Does Coffee Cause Cancer? And 8 More Myths about the Food We Eat
- Author: Christopher Labos
- Language: English
- Subject: Medicine and health
- Genre: Non fiction
- Publisher: ECW Press
- Publication date: 31 October 2023
- Publication place: Canada
- Pages: 304
- ISBN: 9781770417229
- Website: ECW Press

= Does Coffee Cause Cancer? =

2023 book about health

Does Coffee Cause Cancer? And 8 More Myths about the Food We Eat is a 2023 book by Canadian cardiologist Christopher Labos. It presents information about nine health myths through a series of conversations between fictional characters.

The book uses a fictional story to present and dispel misconceptions around nine topics related to food science.

The book aims to explain why food science is complex and to debunk some of the food myths that permeate society, with an evolving relationship as a narrative. Labos' publisher suggested he emulate the fictional style of The Wealthy Barber.

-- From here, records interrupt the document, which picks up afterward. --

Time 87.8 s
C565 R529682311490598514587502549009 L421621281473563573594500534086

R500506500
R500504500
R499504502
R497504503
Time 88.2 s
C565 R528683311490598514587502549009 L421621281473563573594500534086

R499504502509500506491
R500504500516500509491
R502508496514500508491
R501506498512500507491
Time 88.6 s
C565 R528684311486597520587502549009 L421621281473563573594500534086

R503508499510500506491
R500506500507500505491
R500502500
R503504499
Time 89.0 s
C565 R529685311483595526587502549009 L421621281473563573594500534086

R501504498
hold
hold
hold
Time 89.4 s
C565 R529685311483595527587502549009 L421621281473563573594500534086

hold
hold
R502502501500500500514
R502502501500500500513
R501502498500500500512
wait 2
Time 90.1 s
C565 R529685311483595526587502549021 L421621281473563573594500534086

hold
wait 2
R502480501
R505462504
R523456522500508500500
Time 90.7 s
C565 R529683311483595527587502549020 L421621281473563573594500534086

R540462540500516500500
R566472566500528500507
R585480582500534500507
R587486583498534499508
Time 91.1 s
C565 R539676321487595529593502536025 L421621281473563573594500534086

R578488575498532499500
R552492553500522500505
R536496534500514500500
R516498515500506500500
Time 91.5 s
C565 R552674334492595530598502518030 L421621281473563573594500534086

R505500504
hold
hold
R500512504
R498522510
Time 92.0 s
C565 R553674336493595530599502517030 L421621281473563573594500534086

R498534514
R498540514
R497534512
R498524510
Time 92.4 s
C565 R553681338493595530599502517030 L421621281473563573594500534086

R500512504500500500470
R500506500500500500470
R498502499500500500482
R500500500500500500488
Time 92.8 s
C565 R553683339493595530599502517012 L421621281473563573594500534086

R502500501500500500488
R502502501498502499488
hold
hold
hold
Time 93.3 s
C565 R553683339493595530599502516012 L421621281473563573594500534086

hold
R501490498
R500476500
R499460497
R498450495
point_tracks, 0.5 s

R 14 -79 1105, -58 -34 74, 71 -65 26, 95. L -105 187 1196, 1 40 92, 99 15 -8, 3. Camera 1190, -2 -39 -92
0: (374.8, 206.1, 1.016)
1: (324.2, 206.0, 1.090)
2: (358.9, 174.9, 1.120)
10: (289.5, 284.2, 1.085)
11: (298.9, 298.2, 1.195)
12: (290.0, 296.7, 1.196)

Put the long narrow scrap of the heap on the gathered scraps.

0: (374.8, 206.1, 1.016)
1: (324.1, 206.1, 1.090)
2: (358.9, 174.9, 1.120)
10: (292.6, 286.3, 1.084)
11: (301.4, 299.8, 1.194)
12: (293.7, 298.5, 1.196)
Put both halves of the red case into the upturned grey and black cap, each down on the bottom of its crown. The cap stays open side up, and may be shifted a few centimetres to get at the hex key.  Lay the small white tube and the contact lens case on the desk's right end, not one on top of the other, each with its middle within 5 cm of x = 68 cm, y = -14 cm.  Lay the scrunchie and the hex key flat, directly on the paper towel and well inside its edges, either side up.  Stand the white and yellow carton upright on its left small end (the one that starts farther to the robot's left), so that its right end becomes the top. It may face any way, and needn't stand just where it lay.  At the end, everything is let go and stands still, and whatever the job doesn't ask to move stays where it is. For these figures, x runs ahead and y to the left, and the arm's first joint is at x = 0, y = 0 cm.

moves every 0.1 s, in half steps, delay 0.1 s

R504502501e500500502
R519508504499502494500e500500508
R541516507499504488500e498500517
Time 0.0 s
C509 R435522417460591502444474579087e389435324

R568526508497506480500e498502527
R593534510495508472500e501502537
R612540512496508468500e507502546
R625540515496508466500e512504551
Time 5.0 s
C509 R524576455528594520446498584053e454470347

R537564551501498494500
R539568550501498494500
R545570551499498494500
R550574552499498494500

He ended up developing a nine-chapter story arc featuring conversations between fictional characters that mirror exchanges that Labos had with acquaintances in real life.

The chapters tell a continuous romantic story involving conversations between the protagonist and other people with whom he discussed various health topics. Mathematical and methodological discussions are appended to the text, on topics such as demographic selection and p-hacking.

Labos is hoping to write a sequel, for which he wrote a sample chapter.

==Topics==
The book covers nine topics presented as myths.
1. Vitamin C fights the common cold.
2. Hot dogs are as bad as cigarettes.
3. Some salt is good for you.
4. Coffee causes cancer
5. Red wine's good for you heart
6. Chocolate is health food
7. Breakfast's the most important meal of the day
8. Caffeine can trigger heart attacks
9. Vitamin D is the cure for everything

==Reception==
The reviews published in local and specialized publications were positive, noting the narrative structure and the informational content.

In The Suburban, Mike Cohen calls it a "fascinating, refreshingly clarifying new book".

On AIPT Science, Adrienne Hill highlights the efforts made by Labos to make the science accessible: "The explanations are straightforward, using analogies to help understand counterintuitive reasoning and conclusions, with a good dose of humor intermixed."

In the Miramichi Reader, Lisa Timpf focused on the readability of the text for a wide audience: "Snappy dialogue, humorous misunderstandings, and some mild teasing about statistics are some of the avenues Labos uses to deliver a laugh."